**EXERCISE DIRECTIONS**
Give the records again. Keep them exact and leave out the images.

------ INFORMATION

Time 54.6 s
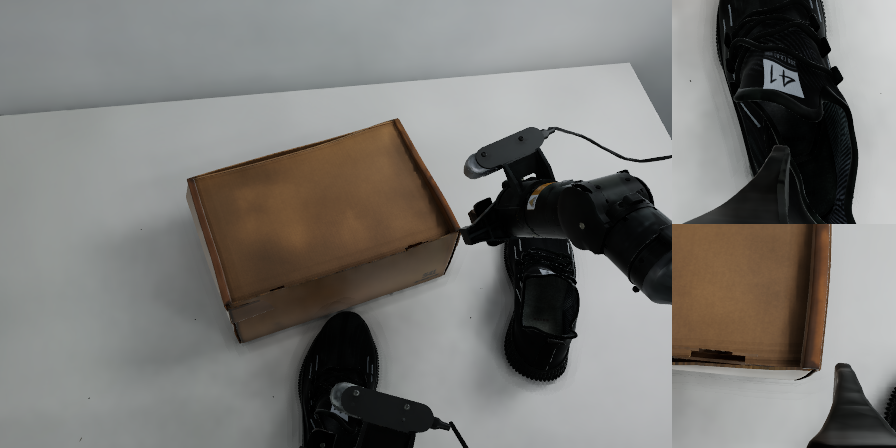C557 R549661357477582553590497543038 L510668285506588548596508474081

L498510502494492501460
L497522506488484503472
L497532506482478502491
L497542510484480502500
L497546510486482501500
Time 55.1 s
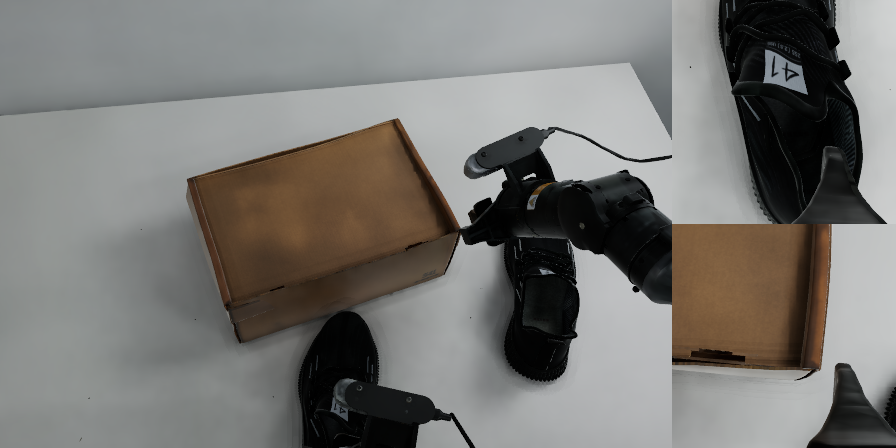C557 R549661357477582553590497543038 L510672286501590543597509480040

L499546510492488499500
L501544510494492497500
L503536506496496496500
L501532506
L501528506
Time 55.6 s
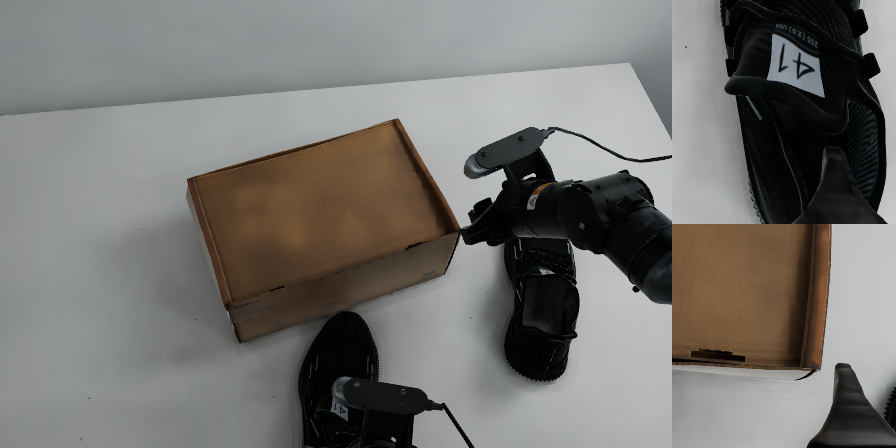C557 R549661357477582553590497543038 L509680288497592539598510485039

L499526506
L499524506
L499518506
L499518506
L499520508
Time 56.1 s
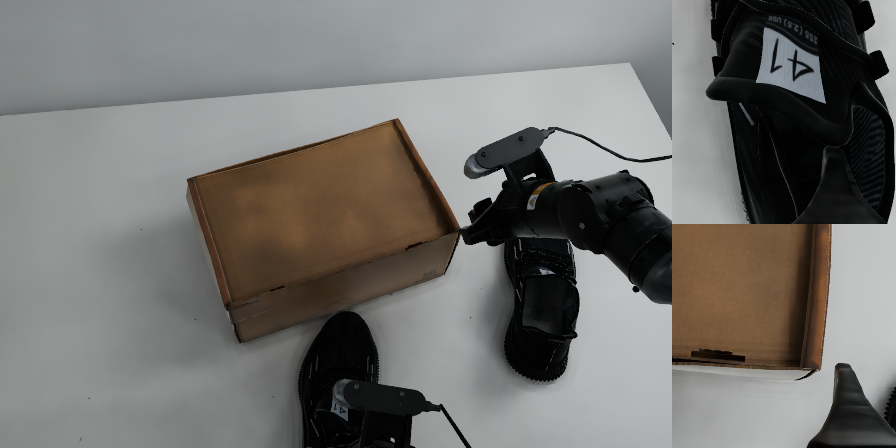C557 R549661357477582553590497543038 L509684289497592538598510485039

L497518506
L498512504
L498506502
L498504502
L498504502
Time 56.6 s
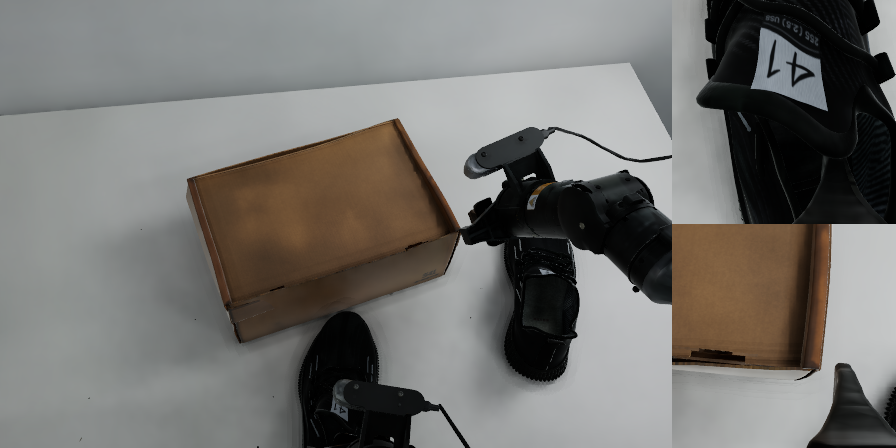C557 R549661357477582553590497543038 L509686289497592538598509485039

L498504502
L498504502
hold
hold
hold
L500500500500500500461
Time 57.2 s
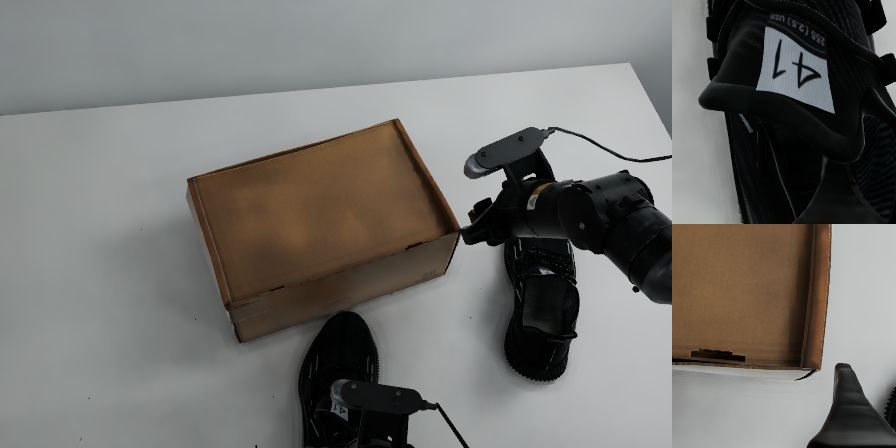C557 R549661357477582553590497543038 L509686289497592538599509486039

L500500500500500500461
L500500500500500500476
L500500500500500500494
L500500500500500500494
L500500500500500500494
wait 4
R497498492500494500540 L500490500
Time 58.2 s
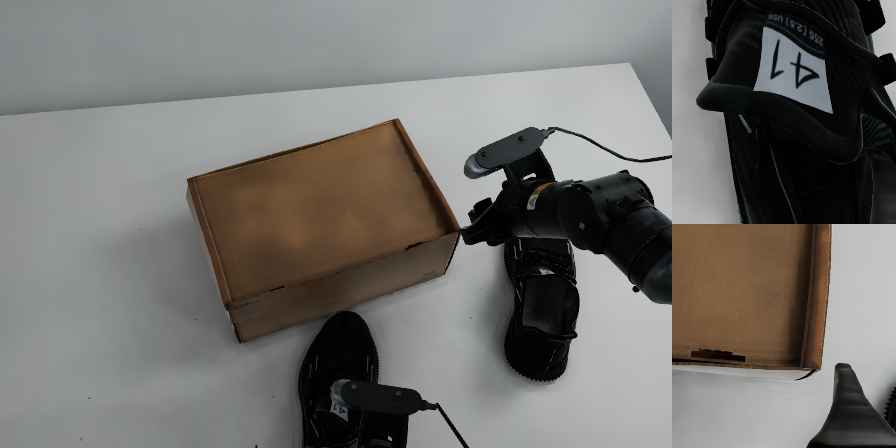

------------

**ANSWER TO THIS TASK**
Time 54.6 s
C557 R549661357477582553590497543038 L510668285506588548596508474081

L498510502494492501460
L497522506488484503472
L497532506482478502491
L497542510484480502500
L497546510486482501500
Time 55.1 s
C557 R549661357477582553590497543038 L510672286501590543597509480040

L499546510492488499500
L501544510494492497500
L503536506496496496500
L501532506
L501528506
Time 55.6 s
C557 R549661357477582553590497543038 L509680288497592539598510485039

L499526506
L499524506
L499518506
L499518506
L499520508
Time 56.1 s
C557 R549661357477582553590497543038 L509684289497592538598510485039

L497518506
L498512504
L498506502
L498504502
L498504502
Time 56.6 s
C557 R549661357477582553590497543038 L509686289497592538598509485039

L498504502
L498504502
hold
hold
hold
L500500500500500500461
Time 57.2 s
C557 R549661357477582553590497543038 L509686289497592538599509486039

L500500500500500500461
L500500500500500500476
L500500500500500500494
L500500500500500500494
L500500500500500500494
wait 4
R497498492500494500540 L500490500
Time 58.2 s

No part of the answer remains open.